Gray shows the patient his reluctance in a very acceptable way, first by telling the patient that his reporting of the dream continues the theme of the hour and then telling him that the report of the dream interrupted critical thoughts of his mother. Gray makes sure that his patient is working with him in a conscious way before he mentions continuing with critical thoughts about the mother. This kind of approach is more positive than many interpretations of the reluctance to discover more about one’s aggression and sexual ideas. Such interventions are usually heard as critical. It is necessary to be particularly careful with interventions that show the telling of the dream as expressing reluctance, because when these interventions are heard as too critical, people will report fewer dreams.
References:
Breger, L, Hunter, I. & Lane, R.W. (1971). The Effect of Stress on Dreams. New York: International Universities Press, Inc.

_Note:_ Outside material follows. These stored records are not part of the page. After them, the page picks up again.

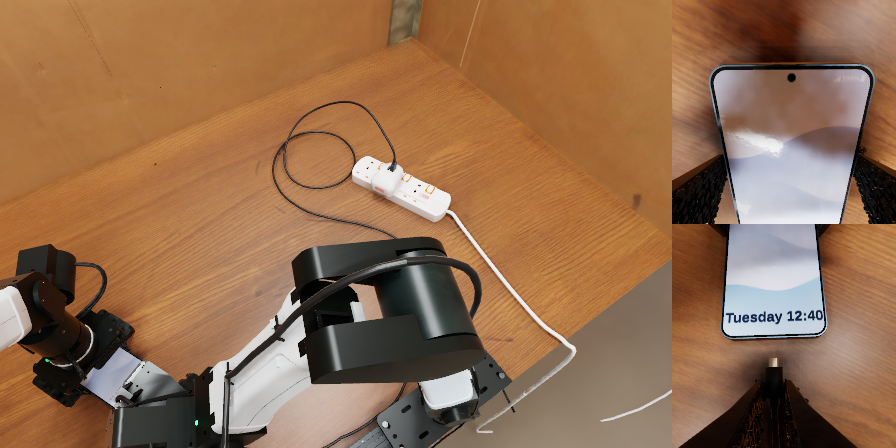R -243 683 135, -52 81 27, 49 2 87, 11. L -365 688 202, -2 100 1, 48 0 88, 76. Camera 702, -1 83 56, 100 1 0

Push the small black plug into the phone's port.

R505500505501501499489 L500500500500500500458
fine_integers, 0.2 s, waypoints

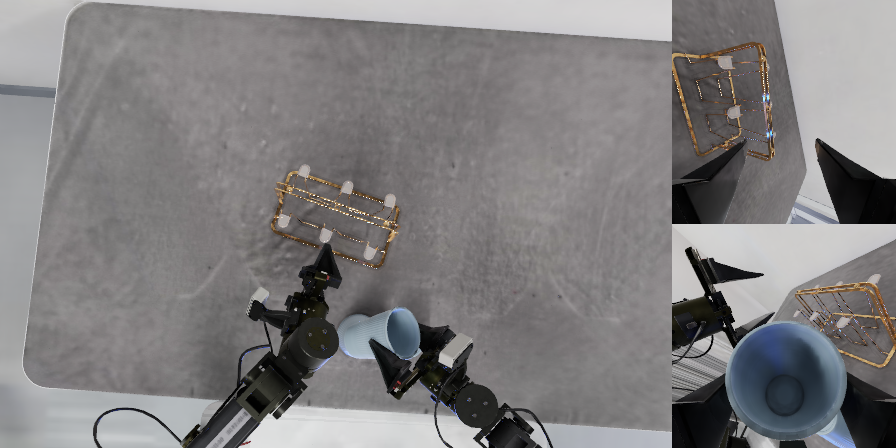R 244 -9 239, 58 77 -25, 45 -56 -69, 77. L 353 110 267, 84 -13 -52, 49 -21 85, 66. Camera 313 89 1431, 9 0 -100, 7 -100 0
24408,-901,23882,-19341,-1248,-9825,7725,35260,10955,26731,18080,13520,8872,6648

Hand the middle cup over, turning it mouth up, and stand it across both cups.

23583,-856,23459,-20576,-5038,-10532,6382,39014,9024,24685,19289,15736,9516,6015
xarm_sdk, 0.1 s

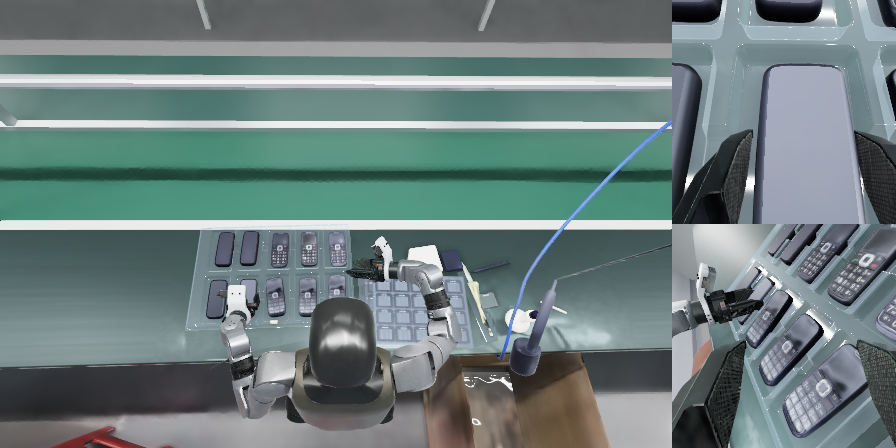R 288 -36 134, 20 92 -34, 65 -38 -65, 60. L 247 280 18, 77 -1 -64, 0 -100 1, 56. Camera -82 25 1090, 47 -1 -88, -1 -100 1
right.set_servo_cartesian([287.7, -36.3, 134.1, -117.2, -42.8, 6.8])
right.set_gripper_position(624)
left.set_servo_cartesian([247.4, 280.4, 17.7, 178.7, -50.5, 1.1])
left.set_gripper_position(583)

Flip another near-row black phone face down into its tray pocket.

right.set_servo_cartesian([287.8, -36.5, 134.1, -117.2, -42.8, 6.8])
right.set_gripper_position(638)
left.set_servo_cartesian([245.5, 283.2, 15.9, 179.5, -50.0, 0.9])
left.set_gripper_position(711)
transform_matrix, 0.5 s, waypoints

Freud, S. (1895). Studies on Hysteria. The Case of Frau Emmy von N. Standard Edition, 2: 48-105.
—– (1908). Letter to K. Abraham. In A Psycho-Analytic Dialogue: The Letters of Sigmund Freud and Karl Abraham, 1907-1926, H. Abraham & E. Freud, eds. New York: Basic Books, 1965.
Gais, S., Plihal, W., Wagner, U., & Born, J. (2000). Early sleep triggers memory for early visual discrimination skills. Nature Neuroscience 3: 1335-1339.
Goldberger, M. 1989). On the analysis of defenses in dreams. Psychoanalytic Quarterly, 58: 396-418.
Gray, P. (1992). Memory as resistance, and the telling of a dream. Journal of the American Psychoanalytic Association, 40: 307-326.
Kohut, H. (1971). The Analysis of the Self. New York: International Universities Press.
Ornstein, P.H. (1987). On self-state dreams in the psychoanalytic treatment process. In A. Rothstein, ed., The Interpretations of Dreams in Clinical Work. Madison, CT: International Universities Press, Inc., pp. 87-104.
Reiser, M. (1997). The art and science of dream interpretation: Isakower revisited. Journal of the American Psychoanalytic Association, 45: 891-905.
Sharpe, E.F. (1937). Dream Analysis. London: Hogarth Press. Reprint, New York: Brunner/Mazel, (1978). Chapter II. Mechanisms of dream formation, pp. 40-65.
Winson, J. (1986). Brain and Psyche. New York: Vintage Books.